APAC42_OM/VM:Virtual machine name=APAC42_ELETYPE_**CSBBU**_0
APAC42_OM/VM:Virtual machine name=APAC42_ELETYPE_**CSCDS**_VDU2_0
APAC42_OM/VPORT:Virtual machine name=APAC42_ELETYPE_**CSHHD**_26, Port name=FABRIC2

In Excel I use the following function trying to search the third underline and extract the next 5 characters :

=MID(A2;FIND("~";SUBSTITUTE(A2;"_";"~";3))+1;5)

How can I do it in painless ?
Thanks

aaron-nimocks · January 27, 2022, 12:10pm

This was done in Painless Lab. Basically split the string on _ character and return the text in the [3] position.
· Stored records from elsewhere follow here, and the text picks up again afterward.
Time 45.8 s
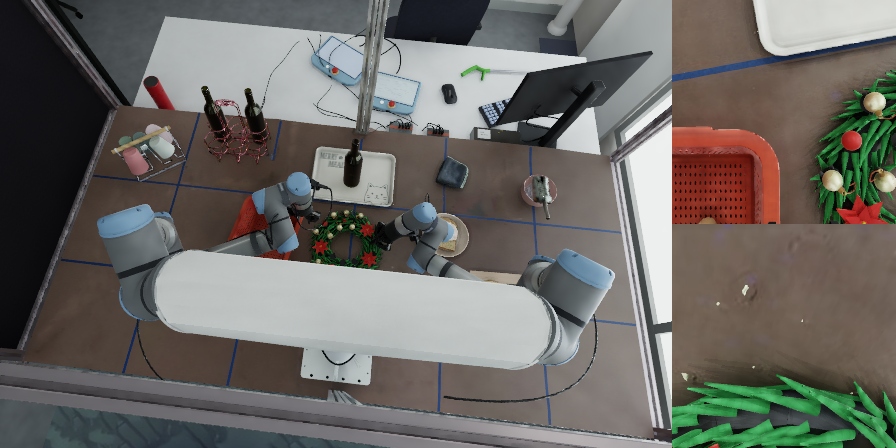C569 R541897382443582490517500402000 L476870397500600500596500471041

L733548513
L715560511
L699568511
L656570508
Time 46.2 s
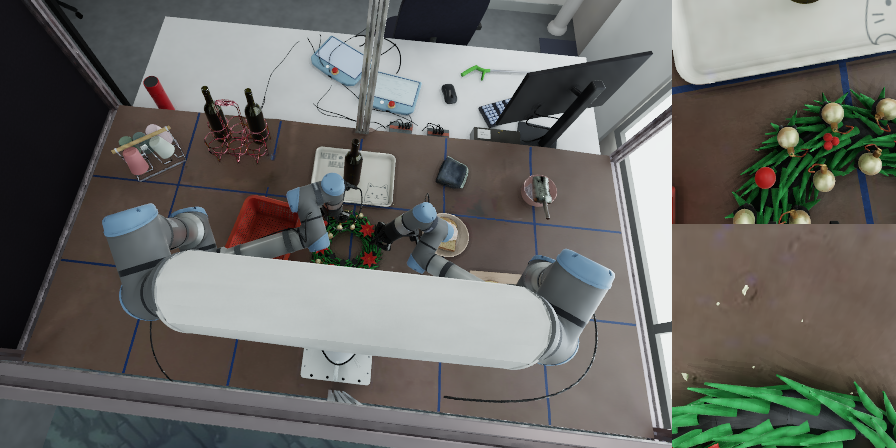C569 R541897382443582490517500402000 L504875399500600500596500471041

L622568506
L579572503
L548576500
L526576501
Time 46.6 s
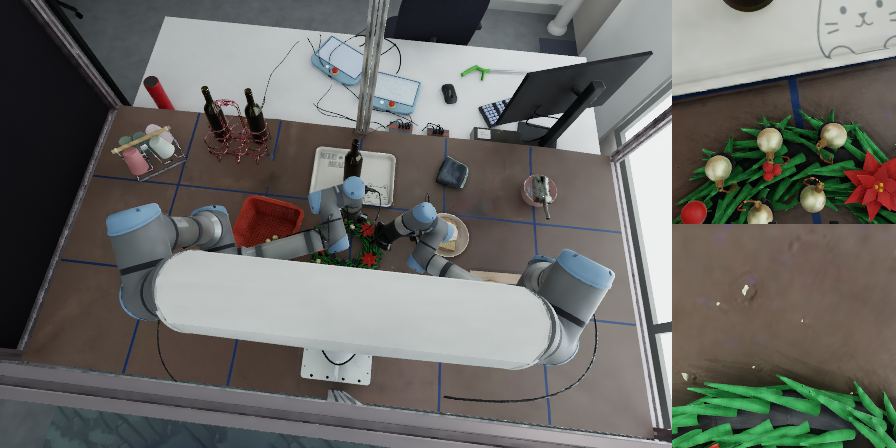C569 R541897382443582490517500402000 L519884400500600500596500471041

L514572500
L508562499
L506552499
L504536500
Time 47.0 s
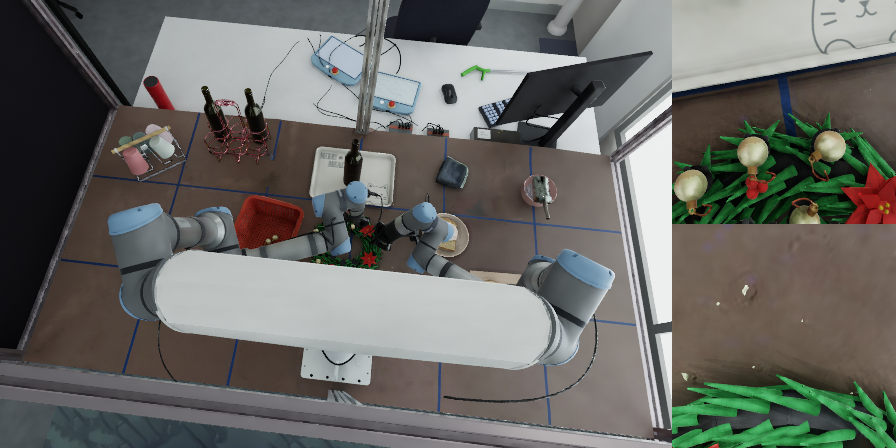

If all your messages are formatted like xxx_xxx_xxx_NEEDTHIS_xxx it will work.

Parameters

{
  "message": "APAC42_OM/VM:Virtual machine name=APAC42_ELETYPE_CSBBU_0"
}

Script

def result = params.message.splitOnToken('_');

return result[3];

Output

CSBBU

auato · January 27, 2022, 12:39pm

Thank you aaron... but actually there are also other different formats to the three I exposed: another example is this string:

APAC42_ELETYPE/IELETYPE_SIP_LINK:Link ID=1, SIP peer ID=1

Can your statement run correctly?
I tried your script in Kibana but it seems not OK in my environment
I replaced message into the field name which contains my string (it is called 'measobjdn')

return result[3];
---Kibana returns a script exception. Below they are the error details.---

{
  "took": 71,
  "timed_out": false,
  "_shards": {
    "total": 2,
    "successful": 1,
    "skipped": 1,
    "failed": 1,
    "failures": [
      {
        "shard": 0,
        "index": "vc-ims-hourly-hua-cscf-v72-000009",
        "node": "xzRVAllWQe2NtDlYcQY9rg",
        "reason": {
          "type": "script_exception",
          "reason": "runtime error",
          "script_stack": [
            "result = params.measobjldn.splitOnToken('_');\r\n\r\n",
            "                          ^---- HERE"
          ],
          "script": "def result = params.measobjldn.splitOnToken('_'); ...",
          "lang": "painless",
          "position": {
            "offset": 30,
            "start": 4,
            "end": 53
          },
          "caused_by": {
            "type": "null_pointer_exception",
            "reason": "cannot access method/field [splitOnToken] from a null def reference"
          }
        }
      }
    ]
  },
  "hits": {
    "max_score": null,
    "hits": [ ]
  }
}

aaron-nimocks · January 27, 2022, 12:54pm

I did it in the Painless Lab. Depending on your version you might not have it.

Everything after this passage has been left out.